Groom himself is listed as the first testimonial on the project, quoting his praise for Beasley-Murray and his students.

“They’re doing something with a real, practical setting,” Groom said. “It’s absolutely brilliant.”

Beasley-Murray said edupunk practices are easy with platforms such as Wikipedia, which can be transformed into learning tools.

Learning management systems such as Blackboard cost thousands of dollars he said.

“You don’t need the sort of specialized education-oriented expensive programs. Do it yourself,” he said. “Stick a few things together. There’s something kind of fun and invigorating about that.”

While the credibility often comes into question with the user-created Wikipedia, the success Beasley-Murray’s students had with their project might be a testament to the possibilities of open-format education.

Three of the articles created by his students received featured article status in 2008, and eight received “Good Article” acknowledgement. According to the site, featured articles are reviewed for “accuracy, neutrality, completeness and style.” Featured articles account for just fewer than 9 per cent of the more than 3 million English articles currently on Wikipedia.

“At the end of it I think most of them were pretty proud of what they had done,” Beasley-Murray said of his students. “They’d come away with having contributed something to public knowledge.”

 

The future of academia

 

Edupunk has moved from its status as an underground manifesto to a popular movement. However, leading institutions were aspiring to open similar education concepts long before the movement started.

At the Massachusetts Institute of Technology (MIT), their OpenCourseWare (OCW) site has been running since 2002, where it first housed 50 courses and has since expanded to more than 2,000 courses of compiled video lectures, course syllabi, exams and quizzes freely accessible to the public.

Following what media relations officer Steve Carson said was the academic gold rush for institutions to offer distance education for a profit, MIT set up a committee to address how they could expand their resources online in 2000.

After the committee of faculty members deduced that MIT was best at was hands-on classroom learning and the Internet was best at was the broad dissemination of information, they came up with a simple conclusion in their 10-page report.

“Give the materials we’re already creating away,” Carson said.

The site now boasts 900,000 unique monthly visitors and 1.5 million total monthly visitors from all over the world.

Carson said 43 per cent of users identify as “self-learners” not belonging to any formal educational institution. This number surprised OCW staff, he said, who weren’t expecting the large interest from the non-academic community.
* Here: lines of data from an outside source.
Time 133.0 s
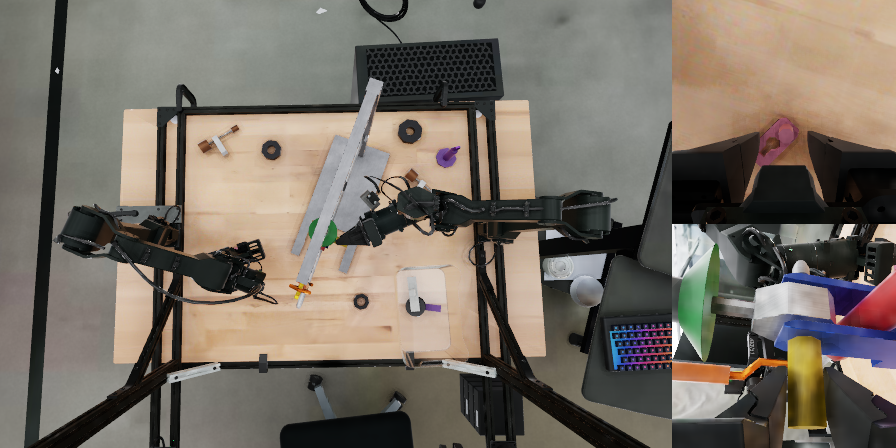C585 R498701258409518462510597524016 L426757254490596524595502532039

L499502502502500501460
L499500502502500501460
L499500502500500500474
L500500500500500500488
While visitors can’t actually interact with MIT professors, or receive grades or diplomas, Carson said despite this, “there is a huge unmet desire among people to learn about things regardless of whether there was any kind of degree at the far end of it.”

While he said he doubts they fit the edupunk description, MIT, which spends $3.6 million on the site per year, is taking the institutional approach to open learning, and many other schools worldwide have followed suit. The OpenCourseWare Consortium, an umbrella for committed open-format institutions has members from Costa Rica to Afghanistan to Japan.

Groom said what MIT did with its site was revolutionary and “will be understood as a moment” in the evolution of open education.

Despite the buzz it’s received so far, Groom said the edupunk movement isn’t likely to overhaul traditional education.

“Punk didn’t change music,” Groom said. “But it did kind of impact it.”

Similarly, he said there is room in academia for schools to evolve as a result of edupunk notions.

“I don’t think edupunk as a concept can really deal with the largest questions of what is in store for the future of education,” he said. “I do think there is the possibility and potential for them to change,” he said about schools. “And for them to reimagine themselves.”

“We have the tools to do it ourselves.”